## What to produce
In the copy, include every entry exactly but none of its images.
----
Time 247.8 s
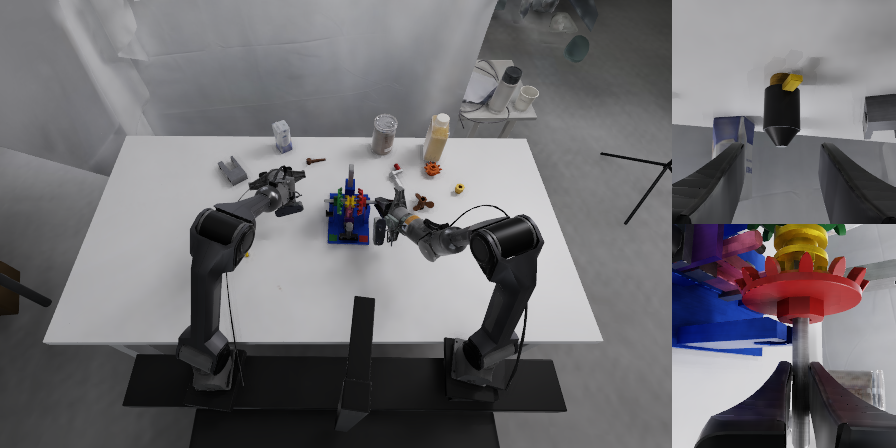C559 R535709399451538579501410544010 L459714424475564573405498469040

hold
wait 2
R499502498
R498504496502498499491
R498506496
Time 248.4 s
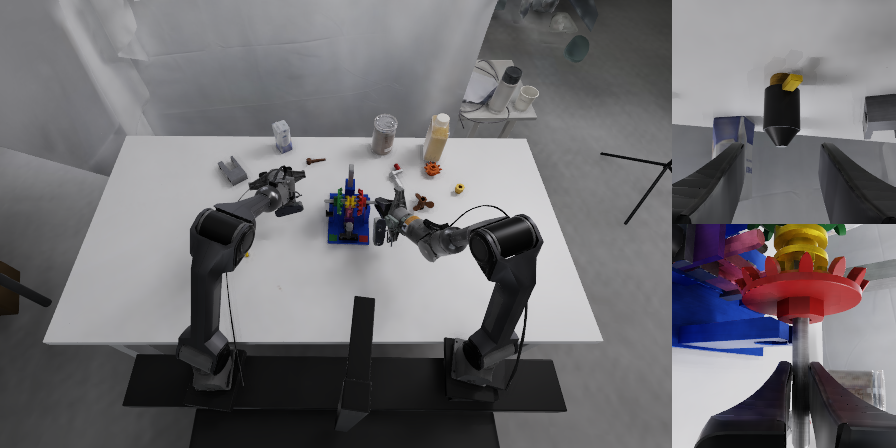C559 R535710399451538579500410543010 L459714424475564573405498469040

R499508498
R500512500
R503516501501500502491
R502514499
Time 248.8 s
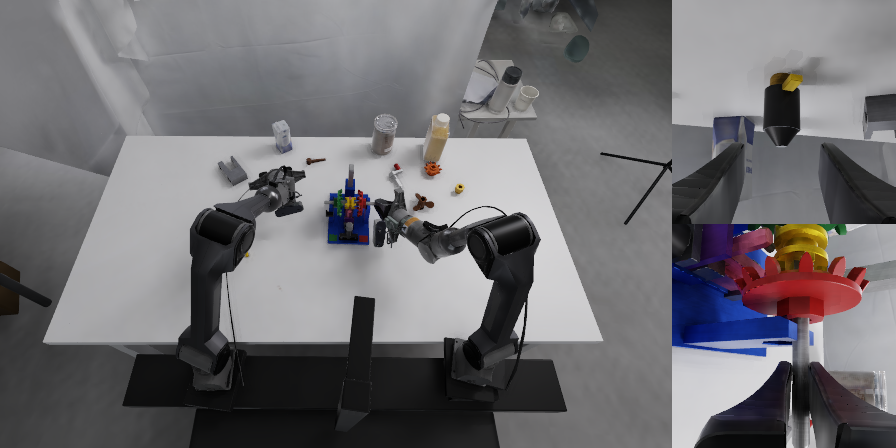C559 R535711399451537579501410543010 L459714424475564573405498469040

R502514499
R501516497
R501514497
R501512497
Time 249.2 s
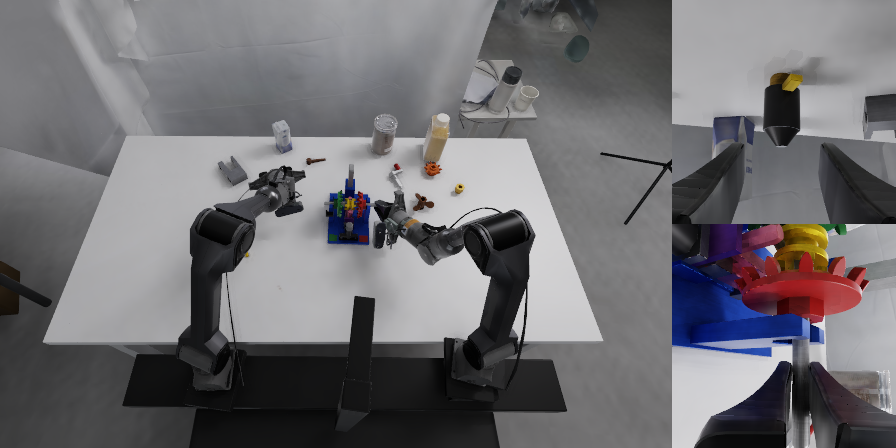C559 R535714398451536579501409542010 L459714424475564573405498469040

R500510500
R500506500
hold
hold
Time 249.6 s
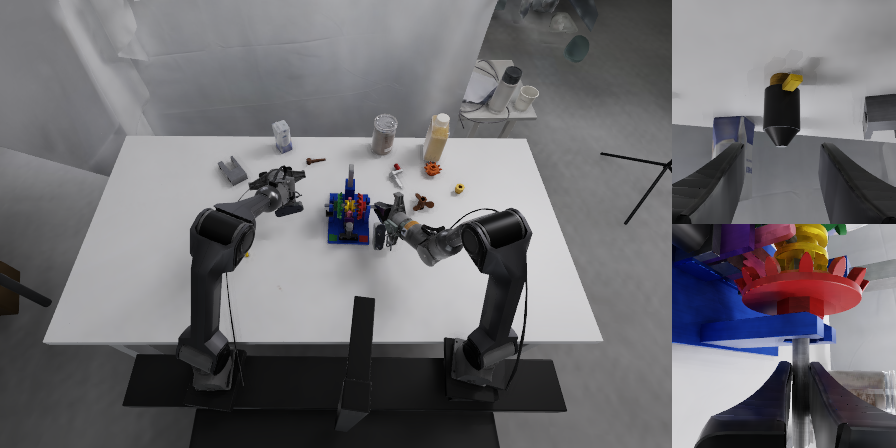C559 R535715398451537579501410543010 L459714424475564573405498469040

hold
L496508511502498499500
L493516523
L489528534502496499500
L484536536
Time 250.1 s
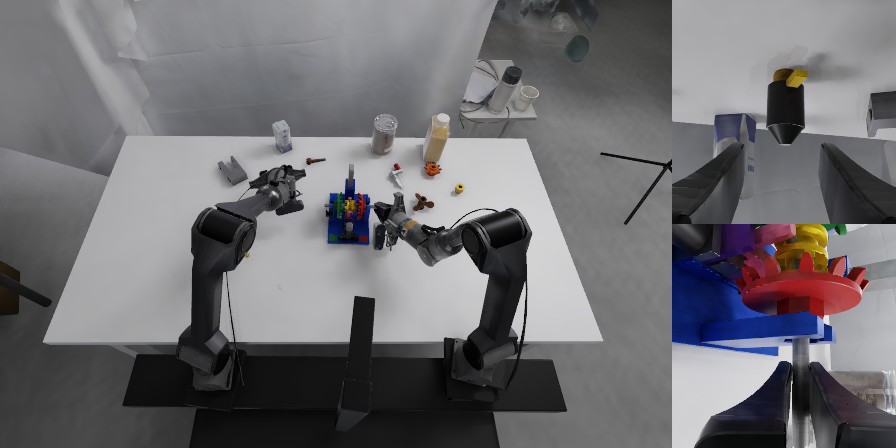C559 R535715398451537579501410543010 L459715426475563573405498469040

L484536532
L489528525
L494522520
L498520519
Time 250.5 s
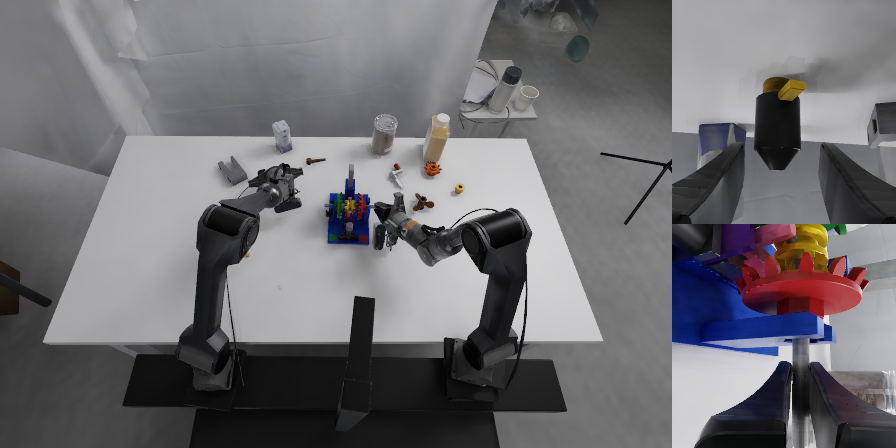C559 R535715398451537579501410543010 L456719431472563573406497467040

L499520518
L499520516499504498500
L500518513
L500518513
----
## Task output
Time 247.8 s
C559 R535709399451538579501410544010 L459714424475564573405498469040

hold
wait 2
R499502498
R498504496502498499491
R498506496
Time 248.4 s
C559 R535710399451538579500410543010 L459714424475564573405498469040

R499508498
R500512500
R503516501501500502491
R502514499
Time 248.8 s
C559 R535711399451537579501410543010 L459714424475564573405498469040

R502514499
R501516497
R501514497
R501512497
Time 249.2 s
C559 R535714398451536579501409542010 L459714424475564573405498469040

R500510500
R500506500
hold
hold
Time 249.6 s
C559 R535715398451537579501410543010 L459714424475564573405498469040

hold
L496508511502498499500
L493516523
L489528534502496499500
L484536536
Time 250.1 s
C559 R535715398451537579501410543010 L459715426475563573405498469040

L484536532
L489528525
L494522520
L498520519
Time 250.5 s
C559 R535715398451537579501410543010 L456719431472563573406497467040

L499520518
L499520516499504498500
L500518513
L500518513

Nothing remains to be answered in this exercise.